Should Wall Street get bonuses? No, say most Americans.
70 percent of Americans want bonuses banned at taxpayer-supported banks.
Photo illustration / Frank Franklin II / AP / File
There is a thin line between the desire for fairness in society and the desire to punish people for success with confiscatory taxation and compensation rules. And straddling that line is the debate over whether banks that were revived thanks to taxpayer assistance should be allowed to light up the scoreboard with record bonuses while still on life support via ultra-low interest rates. This despite the fact that most Wall Street firms have "paid back TARP" already.

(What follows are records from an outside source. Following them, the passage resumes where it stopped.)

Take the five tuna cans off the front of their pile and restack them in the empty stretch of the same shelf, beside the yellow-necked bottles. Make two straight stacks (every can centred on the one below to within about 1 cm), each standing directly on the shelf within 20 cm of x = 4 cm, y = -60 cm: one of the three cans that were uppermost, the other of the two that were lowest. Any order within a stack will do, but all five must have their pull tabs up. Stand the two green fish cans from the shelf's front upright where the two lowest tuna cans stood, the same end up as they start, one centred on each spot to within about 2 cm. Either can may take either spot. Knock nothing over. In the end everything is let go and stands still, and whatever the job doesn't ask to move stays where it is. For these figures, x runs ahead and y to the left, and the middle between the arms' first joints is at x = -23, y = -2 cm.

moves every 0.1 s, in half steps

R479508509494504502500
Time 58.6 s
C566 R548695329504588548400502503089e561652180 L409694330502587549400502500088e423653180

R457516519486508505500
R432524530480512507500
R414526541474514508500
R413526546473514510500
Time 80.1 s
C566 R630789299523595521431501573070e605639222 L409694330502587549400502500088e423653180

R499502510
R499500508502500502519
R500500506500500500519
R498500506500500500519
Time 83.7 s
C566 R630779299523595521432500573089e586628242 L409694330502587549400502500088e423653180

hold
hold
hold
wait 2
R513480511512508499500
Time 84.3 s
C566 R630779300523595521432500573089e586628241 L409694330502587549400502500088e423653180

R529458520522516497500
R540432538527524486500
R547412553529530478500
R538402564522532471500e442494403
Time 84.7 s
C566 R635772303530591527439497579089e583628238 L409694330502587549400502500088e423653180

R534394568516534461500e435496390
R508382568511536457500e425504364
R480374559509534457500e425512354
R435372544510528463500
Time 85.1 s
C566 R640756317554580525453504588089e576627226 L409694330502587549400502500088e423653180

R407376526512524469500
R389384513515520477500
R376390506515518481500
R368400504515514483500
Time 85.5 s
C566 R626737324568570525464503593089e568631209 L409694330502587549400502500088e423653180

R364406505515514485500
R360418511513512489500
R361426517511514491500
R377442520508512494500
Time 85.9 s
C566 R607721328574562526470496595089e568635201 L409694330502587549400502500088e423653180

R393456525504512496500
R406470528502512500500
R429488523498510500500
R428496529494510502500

Anyway, according to a new poll, the people have spoken - apparently, they'd like to have a say over how much public company employees get paid.
From Bloomberg:
More than 70 percent of Americans say big bonuses should be banned this year at Wall Street firms that took taxpayer bailouts, a Bloomberg National Poll shows.
An additional one in six favors slapping a 50 percent tax on bonuses exceeding $400,000. Just 7 percent of U.S. adults say bonuses are an appropriate incentive reflecting Wall Street’s return to financial health.
A large majority also want to tax Wall Street profits to reduce the federal budget deficit. A levy on financial services firms is the top choice among more than a dozen deficit-cutting options presented to respondents.
With U.S. unemployment at 9.8 percent, resentment of bonuses and banking profits unites Americans across political, gender, age and income groups. Among Republicans, who generally are skeptical of business regulation, 76 percent support a government ban on big bonuses to bailout recipients, that’s higher than backing among Democrats or independents.
Resentment or justice? How much of this debate is really just the age-old Good vs Evil, "the bad guys haven't been punished" type of thing?